– Po takim upokorzeniu mam siedzieć z gośćmi i się uśmiechać? Nie, dziękuję. Świętujcie beze mnie – powiedziała żona i trzasnęła drzwiami

– Po takim upokorzeniu mam siedzieć z gośćmi i się uśmiechać? Nie, dziękuję. Świętujcie beze mnie – powiedziała żona i trzasnęła drzwiami

Natalia obudziła się wcześniej niż zwykle. Jeszcze zanim otworzyła oczy, przypomniała sobie: dziś kończy czterdzieści lat. Liczba, która kiedyś wydawała się odległa, teraz patrzyła na nią każdego ranka z lustra – w drobnych zmarszczkach wokół oczu.

Obok niej cicho pochrapywał Siergiej. Nawet się nie poruszył, kiedy Natalia delikatnie wysunęła się spod kołdry. Ostatnimi laty spał coraz głębiej, a jego zainteresowanie nią gasło z każdym tygodniem. Spojrzała na zegar – piąta trzydzieści. Miała mnóstwo pracy, zanim pojawią się goście.

Zamknęła cicho drzwi sypialni i poszła do kuchni. Ich trzypokojowe mieszkanie dziś miało stać się polem spotkania dwóch światów – jej i znajomych Siergieja. Choć żyli razem tyle lat, nigdy nie stali się prawdziwą rodziną. Jej przyjaciółki zniknęły z biegiem lat, pochłonięte domowymi obowiązkami, a jego koledzy wydawali się zadomowieni na dobre.

Zaparzyła mocną kawę i otworzyła lodówkę. Mięsa już od wczoraj się marynowały, warzywa były pokrojone, sosy przygotowane. Dziś wszystko miało przemienić się w świąteczny stół. Zwykle zamawiali jedzenie albo wychodzili do restauracji, ale czterdziestka – to coś wyjątkowego. Chciała ciepłej, domowej atmosfery, czegoś zrobionego własnymi rękami.

– Mamo, dasz mi dwieście forintów? – wyrwał ją z zamyślenia głos syna.

Szesnastoletni Kirył stał w drzwiach kuchni – potargany, ale już ubrany.

– Gdzie się wybierasz tak wcześnie? – zapytała, wręczając mu pięćsetkę.

– Umówiliśmy się z chłopakami na rowery, zanim zacznie się upał – odpowiedział, chowając szybko banknot do kieszeni. – Wracam wieczorem, na imprezę.

– Pamiętasz, jaki dziś dzień?

Zawahał się przez chwilę, potem się uśmiechnął:

– Twoje urodziny, oczywiście.

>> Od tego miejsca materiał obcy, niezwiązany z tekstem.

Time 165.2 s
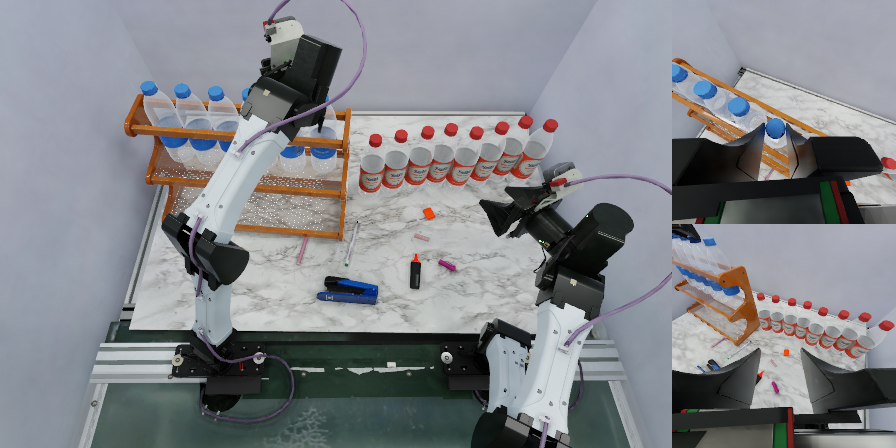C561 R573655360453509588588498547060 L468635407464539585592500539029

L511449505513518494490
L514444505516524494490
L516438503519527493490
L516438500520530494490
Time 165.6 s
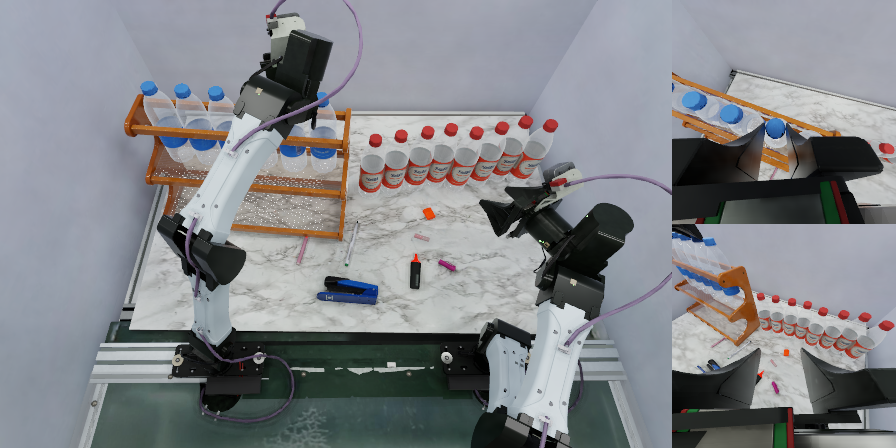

Nie chciałem cię budzić, złożę życzenia później.

– Nie chcesz pomóc? Sporo gości, sama nie dam rady.

– Ale to już było ustalone, mamo… Wrócę po południu. Polina pomoże.

– Polina jest w domku koleżanki, wraca dopiero około szóstej.

– Oj tam, co ja mogę pomóc? – wzruszył ramionami. – I tak wszystko robisz najlepiej.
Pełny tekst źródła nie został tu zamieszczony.